Section A: Multiple choice (based on material from Unit 5/6).
Section B: Fixed format answers.

Material covered:

Unit 5 (Network/IP)
Unit 6 (Transport/TCP)
Challenge 3: Network Configuration.
Challenge 4: Sockets and proxies.
Research 3: IP v6.

Ask a question from Unit5/6

If you want to ask a question, please complete the following:

Name:

Email:

Matriculation number:

Programme:

Question


Alternatively if you have MSN Messenger you can ask a question at:

cndsatnapier@hotmail.com.

Preparation

IP general:
IP classification.
Binary-to-dotted notation.
IP allocation.

IP/subnetting:
Subnet masks.
Subnet mask (255 subnet mask).
Subnet mask (240 subnet mask).
Number of subnets and hosts (for a given subnet mask).
Defining a subnet mask (for a required number of subnets).
Defining a subnet mask (for a required number of hosts).

TCP related:
TCP ports.

Just added ......:
Who Wants A Test for Test 2?.

 

Questions asked

Hi Bill Is the 4th Challenge, (sockets and proxies), part of the second test, (Ip & TCP), or is it part of a later test.

Tue 26/11/2002 11:19 AM

Answer: It's not as important as Challenge 3, but the concept is important so I would study it.

 

Hi Bill, For the test No 2 to undertake in december. Could you please tell me which sections of the Teaching Pack are going to be included? Are section 1 and 2 to be revised again??

Mon 25/11/2002 2:56 PM

Answer: It's only Unit 5 and Unit6, so ignore all other units.

 

MSN Messenger convseration:

" ... A good site for leaning to subnet is at www.learntosubnet.com. Please chould you forward it to everyone. Thanks."

Wed 27/11/2002 11am

Answer: Thanks

 

Hi Bill,

Just need a few points cleared up for the exam next Thursday.

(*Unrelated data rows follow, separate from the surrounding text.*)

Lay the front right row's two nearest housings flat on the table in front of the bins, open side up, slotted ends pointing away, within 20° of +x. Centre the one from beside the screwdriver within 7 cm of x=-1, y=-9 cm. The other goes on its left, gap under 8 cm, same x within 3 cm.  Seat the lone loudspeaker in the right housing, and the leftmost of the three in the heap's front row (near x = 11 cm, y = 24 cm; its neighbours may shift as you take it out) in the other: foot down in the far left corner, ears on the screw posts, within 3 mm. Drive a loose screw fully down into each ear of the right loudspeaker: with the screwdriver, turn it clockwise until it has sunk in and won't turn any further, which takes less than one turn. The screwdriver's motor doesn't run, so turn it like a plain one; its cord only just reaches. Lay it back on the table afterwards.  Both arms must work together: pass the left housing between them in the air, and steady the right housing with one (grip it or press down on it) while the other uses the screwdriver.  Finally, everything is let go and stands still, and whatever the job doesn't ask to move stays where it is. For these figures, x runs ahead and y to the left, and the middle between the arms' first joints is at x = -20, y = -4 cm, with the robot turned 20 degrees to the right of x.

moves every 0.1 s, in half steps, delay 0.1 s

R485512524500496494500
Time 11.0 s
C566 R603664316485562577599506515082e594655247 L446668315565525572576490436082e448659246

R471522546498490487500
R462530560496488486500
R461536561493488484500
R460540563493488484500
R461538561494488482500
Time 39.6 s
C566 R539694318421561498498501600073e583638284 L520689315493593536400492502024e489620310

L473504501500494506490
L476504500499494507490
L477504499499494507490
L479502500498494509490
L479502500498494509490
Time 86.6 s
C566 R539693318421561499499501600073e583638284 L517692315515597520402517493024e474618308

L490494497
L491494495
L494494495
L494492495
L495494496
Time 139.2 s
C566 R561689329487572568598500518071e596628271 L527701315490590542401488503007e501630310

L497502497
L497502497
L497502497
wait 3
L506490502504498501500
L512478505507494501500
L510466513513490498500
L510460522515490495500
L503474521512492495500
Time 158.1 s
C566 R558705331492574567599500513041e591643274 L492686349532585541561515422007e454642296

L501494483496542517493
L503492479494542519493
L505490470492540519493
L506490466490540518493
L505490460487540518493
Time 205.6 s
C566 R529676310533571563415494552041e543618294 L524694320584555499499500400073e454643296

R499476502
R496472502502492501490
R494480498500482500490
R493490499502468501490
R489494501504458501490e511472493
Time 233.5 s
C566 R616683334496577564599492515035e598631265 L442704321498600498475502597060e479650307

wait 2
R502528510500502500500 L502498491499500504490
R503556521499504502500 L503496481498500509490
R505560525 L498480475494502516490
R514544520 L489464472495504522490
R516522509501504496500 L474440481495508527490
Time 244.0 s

Will we be allowed a calculator?
If I use scrap paper to do working out on will I need to hand that in as well?

Thu 11/28/2002 11:41 AM

Answer: Yes. You are allowed to use a calculator, and you hand in your extra work, but it goes in the bucket.

 

Can you help? What is the answer to this:

Q5.17.14 If a network has Class B IP address with 10 subnets, what will the subnet mask be?

Answer:

A Class B address has a default subnet mask of 255.255.0.0.

If we borrow one bit we can have 2 subnets (of which none would be useable).
If we borrow two bits we can have 4 subnets (of which 2 will be useable).
If we borrow three bits we can have 8 subnets (of which 6 will be useable).
If we borrow four bits we can have 16 subnets (of which 14 are useable).

This is enough. So we need to borrow 4 bits, thus the subnet mask will be:

255.255.1111 0000b. 0000 0000b

which is:

255.255.240.0

 

If a network has class C IP address with 50 subnets would the same formula that you used for the class B 10 subnets be used. i.e. in this case borrow 6 bits (of which 62 are usable)giving a subnet mask of 255.255.255.252?

Thu 11/28/2002

Answer:

Yup. A Class C address has a default subnet mask of 255.255.255.0.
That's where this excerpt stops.